178. Año 9: ANA VALÍN | Tú plantas desiertos en las altas esferas

ANA VALÍN nace en Lugo en el año 1980. A los ocho años le diagnostican TDHA unido a altas capacidades. Para tratar de entenderse y hacerse entender por los demás Ana comienza a escribir poesía paseándose por el patio durante el tiempo de recreo con su libretita colgada del cuello. En el Instituto Ana dirige durante tres cursos la revista cultural del centro, a la incorpora una sección de entrevistas a diferentes literatos y un premio de poesía para estudiantes y padres. Posteriormente estudia periodismo, trabajando durante casi una década en diferentes medios de comunicación. Más tarde cursa magisterio, trabajando actualmente como maestra de educación infantil. En 2016, publica su primera obra, una novela corta orientada al público juvenil titulada El vals de las hormigas, con la que da la bienvenida a su primera hija, Grecia. En 2023 publica su primer poemario, La muerte de Alicia (o el ocaso), tras sufrir una severa depresión posparto, con la llegada de su segundo hijo, Leo. En ese mismo año recibe el Premio de Poesía María Mariño.

 

 

 

 

Precipitarme dentro de una fondue

de sentimientos.

Abrasarme viva hasta la punta de la piel.

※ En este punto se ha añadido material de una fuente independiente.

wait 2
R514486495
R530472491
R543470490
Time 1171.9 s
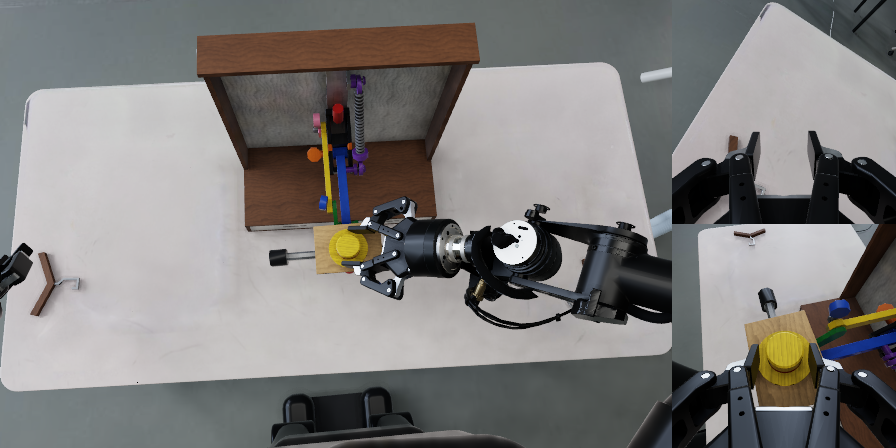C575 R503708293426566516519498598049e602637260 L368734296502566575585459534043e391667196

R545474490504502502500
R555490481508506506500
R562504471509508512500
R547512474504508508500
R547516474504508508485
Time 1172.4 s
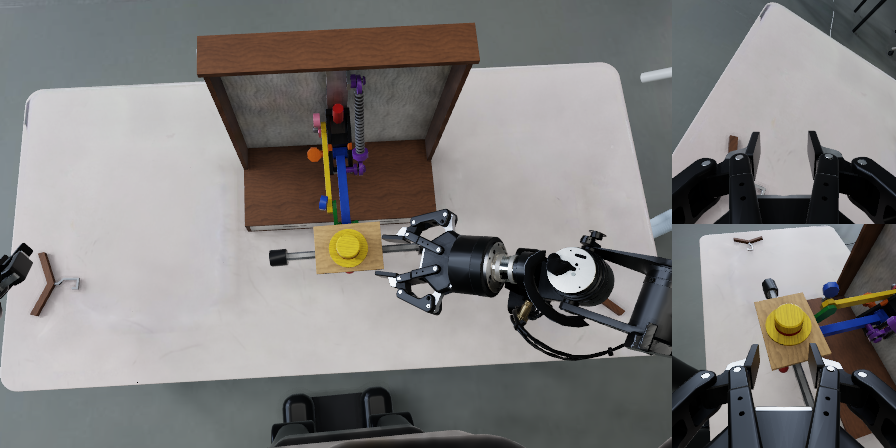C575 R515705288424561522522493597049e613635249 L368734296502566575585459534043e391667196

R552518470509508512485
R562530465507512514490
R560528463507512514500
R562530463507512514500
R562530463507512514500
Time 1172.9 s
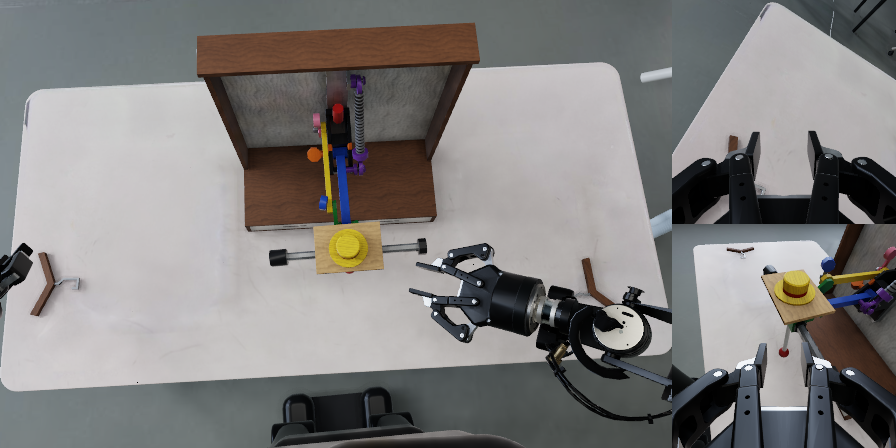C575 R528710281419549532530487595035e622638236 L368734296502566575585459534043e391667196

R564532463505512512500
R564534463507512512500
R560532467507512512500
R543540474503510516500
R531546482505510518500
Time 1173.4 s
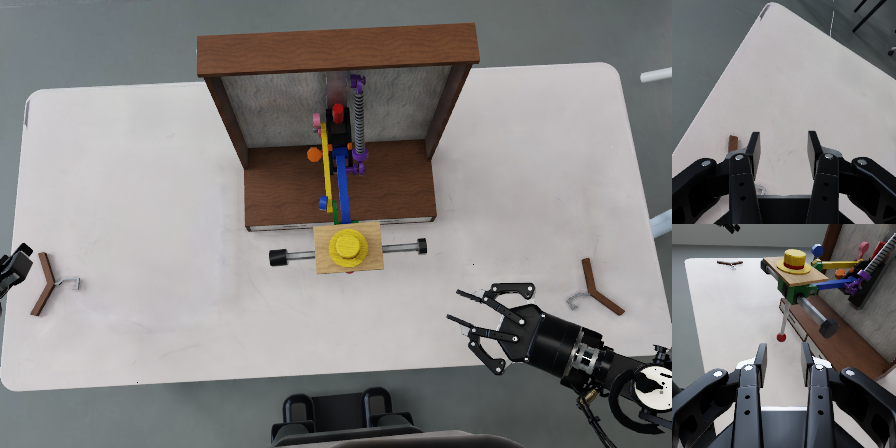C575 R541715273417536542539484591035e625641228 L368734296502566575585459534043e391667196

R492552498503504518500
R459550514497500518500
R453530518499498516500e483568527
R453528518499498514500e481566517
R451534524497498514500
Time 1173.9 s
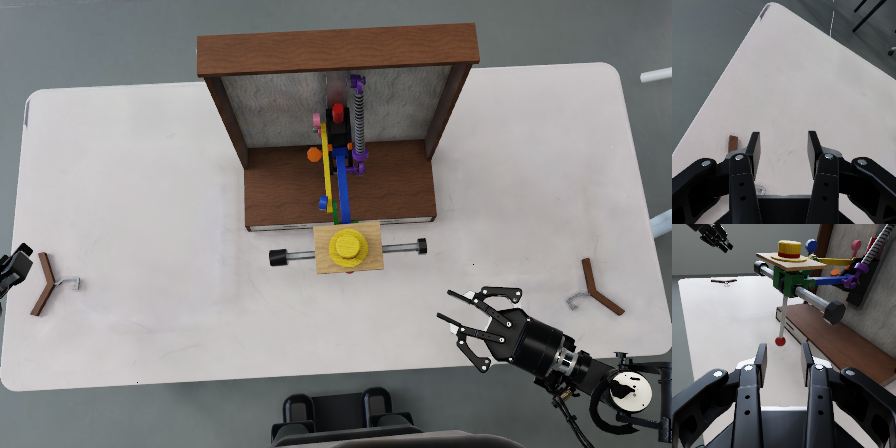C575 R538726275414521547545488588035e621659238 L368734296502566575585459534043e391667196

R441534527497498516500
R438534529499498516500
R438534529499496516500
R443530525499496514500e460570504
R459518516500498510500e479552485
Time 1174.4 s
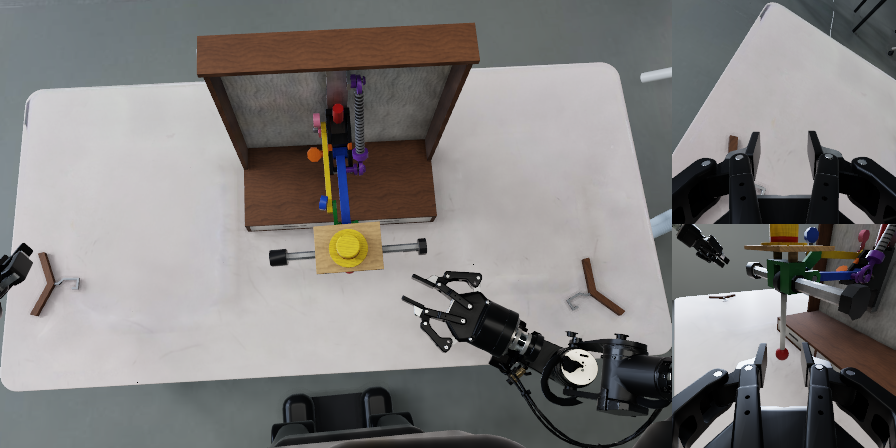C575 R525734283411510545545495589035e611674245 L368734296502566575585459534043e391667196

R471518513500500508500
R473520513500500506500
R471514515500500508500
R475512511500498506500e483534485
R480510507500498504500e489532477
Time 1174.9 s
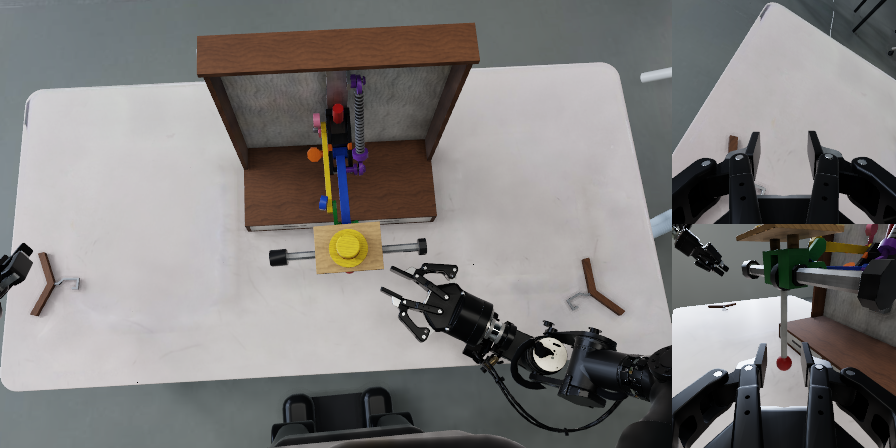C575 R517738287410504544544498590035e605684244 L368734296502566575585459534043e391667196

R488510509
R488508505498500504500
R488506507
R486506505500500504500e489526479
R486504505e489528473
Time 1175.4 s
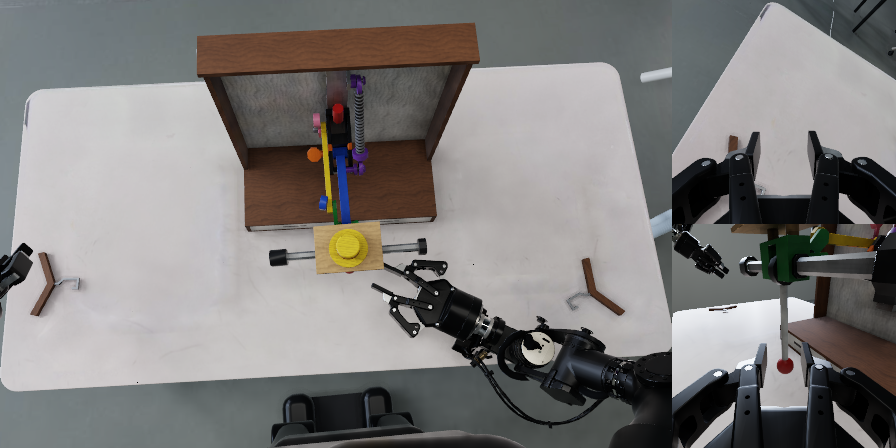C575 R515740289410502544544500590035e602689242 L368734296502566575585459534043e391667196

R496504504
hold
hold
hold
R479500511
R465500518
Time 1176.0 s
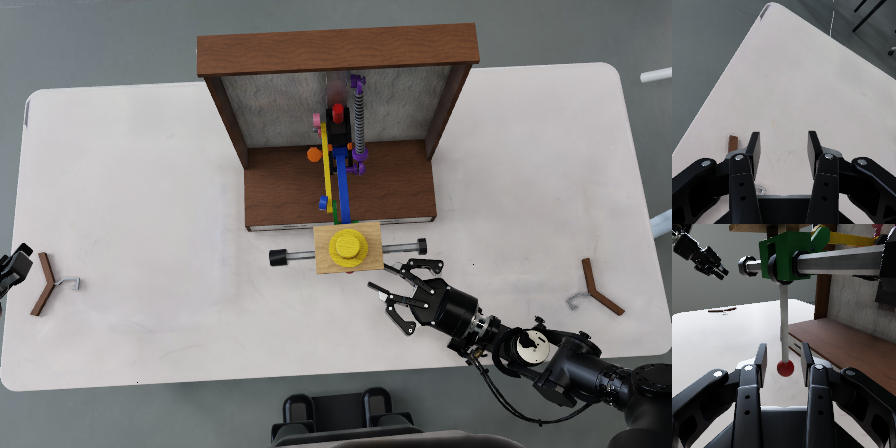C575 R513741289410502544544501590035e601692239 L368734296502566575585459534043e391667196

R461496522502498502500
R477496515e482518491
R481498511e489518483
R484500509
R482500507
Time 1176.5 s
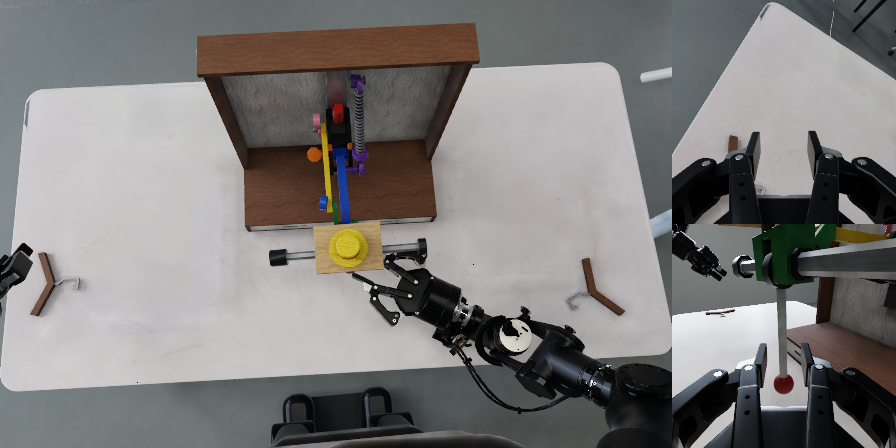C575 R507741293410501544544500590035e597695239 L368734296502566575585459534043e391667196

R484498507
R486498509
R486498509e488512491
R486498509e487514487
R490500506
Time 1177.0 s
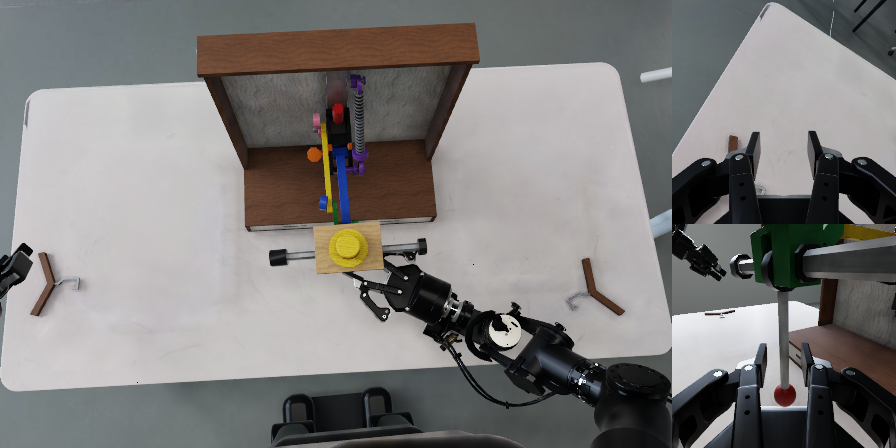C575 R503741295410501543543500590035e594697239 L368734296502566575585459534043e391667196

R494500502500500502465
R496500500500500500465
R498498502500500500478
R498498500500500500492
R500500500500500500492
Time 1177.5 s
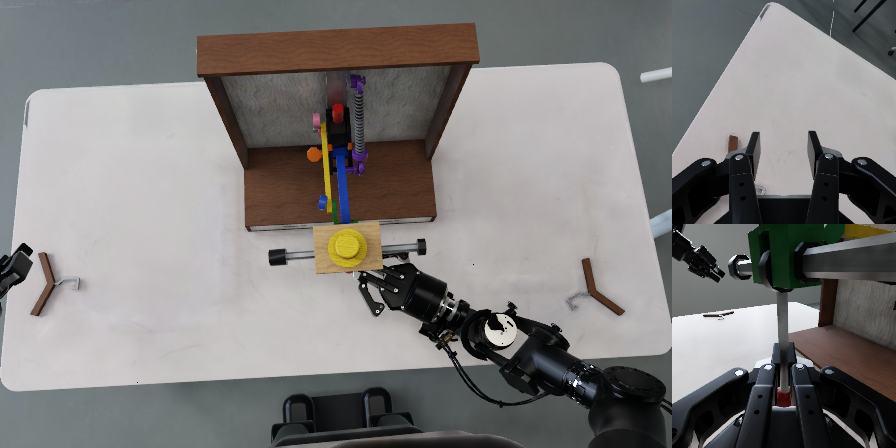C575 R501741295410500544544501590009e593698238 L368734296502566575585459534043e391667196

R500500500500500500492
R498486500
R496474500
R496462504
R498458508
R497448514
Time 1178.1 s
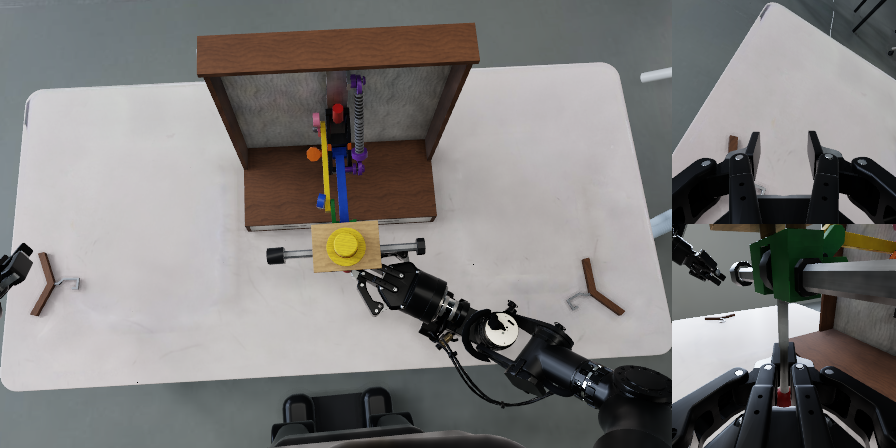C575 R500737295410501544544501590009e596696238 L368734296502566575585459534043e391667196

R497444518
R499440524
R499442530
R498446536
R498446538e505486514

Eclipsarme, pero ya no sólo en sueños.

Volver a amar. Saber amar.

No herirme más de amor.

 

Romper a llorar cuando marzo

de la vuelta a la esquina.

Dejarte ir para que el nido de gorrión

que llevo dentro no se diseque.

Hacer taxidermia

con mis huesos helados.

 

Navegar carretera abajo sobre una bici

de pedales semioxidados.

Soltar plomo rosa al caer en deriva

cuesta abajo.

Echarme a volar con un ala pequeña

y la otra rota.

 

Gritar con voz de pinzón cojo,

roto en sus encantos

al emitir melodías en lengua de signos,

en lugar de soltar trinos audibles.

Sucumbir a esos espacios y tiempos

que ya no serán de nosotros.

 

Despedirnos de casi dos décadas baldías.

Hacer oasis en un desierto

en exceso expandido.

Retornar al punto de partida

más cansada y más dolida;

pero al fin… MÁS YO.

 

 

Tú plantas desiertos en las altas esferas,

allí donde el Diablo quiere tomar el sol

con bañador y esterilla.

Pero yo prefiero los campos silvestres

en los que crece la lavanda

y nada huele a hiel.

 

Me dices que suba hasta dónde estás

y me pones la escalera de mano

que nunca da vueltas

ni es de caracol;

mas incluso así, yo me mareo en tus dimensiones kilométricas

y del vértigo; no puedo avanzar.

 

Aún no tengo claro lo que busco

ni lo que quiero

ni a dónde deseo o necesito llegar

y sin embargo, es seguro que mi cielo no está en el tuyo

porque mi corazón late mucho más lento

y necesita de cortejos…y de tiempo.

 

 

 

Un atardecer a través de tus pupilas hirientes.

Una mañana despertando de esos sueños

que nunca van a ser.

Un abrir los ojos y ser consciente

de que los finales felices

no están tejido con crochet.

 

Un paso del tiempo

que no se limita sólo a pasar.

Un reloj enrarecido

al que el Conejo Blanco

le da vueltas hacia atrás,

del revés.

 

Un afán por atravesar tu madriguera

o por dormir acurrucada

sobre esa cama de hojas y de helechos

sólo por volver a sentirme una princesa

encantada, irreal;

inexistente.

 

Un encierro en las páginas

de mi cuento predilecto

del que ya no puedo salir,

porque no quiero,

porque me entra el sueño,

porque me duermo.

 

Y después,

tras todo este prolegómeno,

un regresar recubierta de musgo verde;

un retorno lento como el caminar de nuestro principio,

un instante de reflexión que se prolonga y se estira

un decirme: “puedo tomarme todos los segundos del mundo sin envejecer”.